Un mystérieux tueur en série s’en prend à des jeunes femmes. Une étudiante est retrouvée noyée dans la Seine, une comédienne est enlevée dans sa loge... Toutes les victimes sont vidées de leur sang et présentent le même groupe sanguin….
« Les Vampires » est un film à la fois policier et fantastique dans le genre gothique qui annonce, quelques années à l'avance, le célèbre « Les Yeux sans visage » de Georges Franju. C’est également le premier film d'épouvante italien de l'ère sonore, ouvrant la voie à toute une tradition gothique qui culminera quelques années plus tard avec Mario Bava lui-même et, ensuite, avec les films de la « Hammer » à la façon italienne.
La parenté avec « Les Yeux sans visage » de Franju, réalisé trois ans plus tard, est d’ailleurs frappante. Dans les deux films, l’horreur ne repose pas sur un folklore vampirique traditionnel, mais sur une figure de savant fou obsédé par la conservation de la beauté et de la jeunesse, prêt à sacrifier des jeunes femmes au nom d’une science dévoyée. Chez Freda et Bava comme chez Franju, le laboratoire devient un espace de cauchemar clinique, froid, presque abstrait, où la violence se dissimule derrière un discours pseudo-scientifique. Mais là où Franju adoptera une approche plus épurée, presque documentaire dans sa mise en scène, « Les Vampires » conserve une dimension gothique et baroque, nourrie de décors expressionnistes et d’ombres sculptées, situant le film à la charnière entre le fantastique classique et un cinéma d’horreur plus moderne, plus cruel et plus désenchanté.

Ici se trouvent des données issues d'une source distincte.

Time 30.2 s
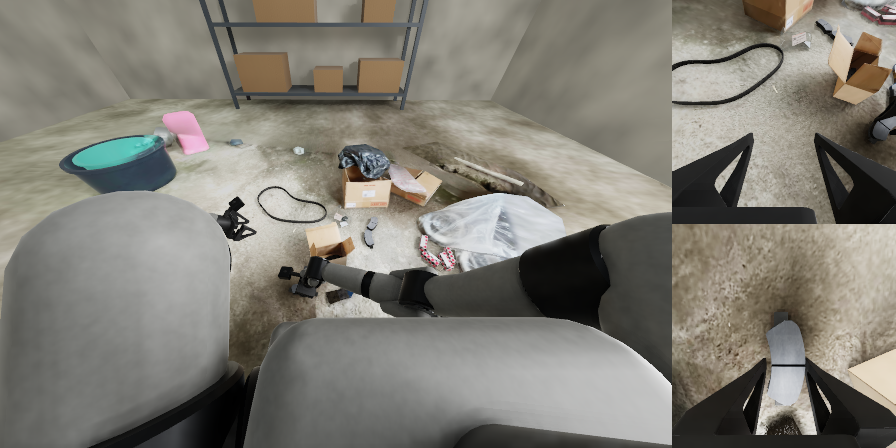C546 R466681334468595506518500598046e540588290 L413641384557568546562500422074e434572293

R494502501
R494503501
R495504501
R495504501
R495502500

Le scope noir et blanc de Mario Bava (qui a d'ailleurs terminé le film après le départ du caractériel Riccardo Freda) est admirable, tout comme l’est le célèbre trucage du vieillissement rapide, obtenu par un maquillage évolutif combiné à un jeu d’éclairages rouges et bleus invisibles à l’écran. Cet effet, aussi simple que génial, frappe encore aujourd’hui par sa puissance visuelle et sa dimension presque expérimentale, annonçant certaines audaces formelles du cinéma fantastique italien à venir.
On peut ainsi considérer « Les Vampires » comme une œuvre fondatrice : à la fois film de transition, entre le polar et l’épouvante gothique, entre une horreur encore classique et des formes plus modernes, et manifeste esthétique annonçant le génie visuel de Mario Bava, qui s’imposera très vite comme l’un des grands stylistes du cinéma de genre européen.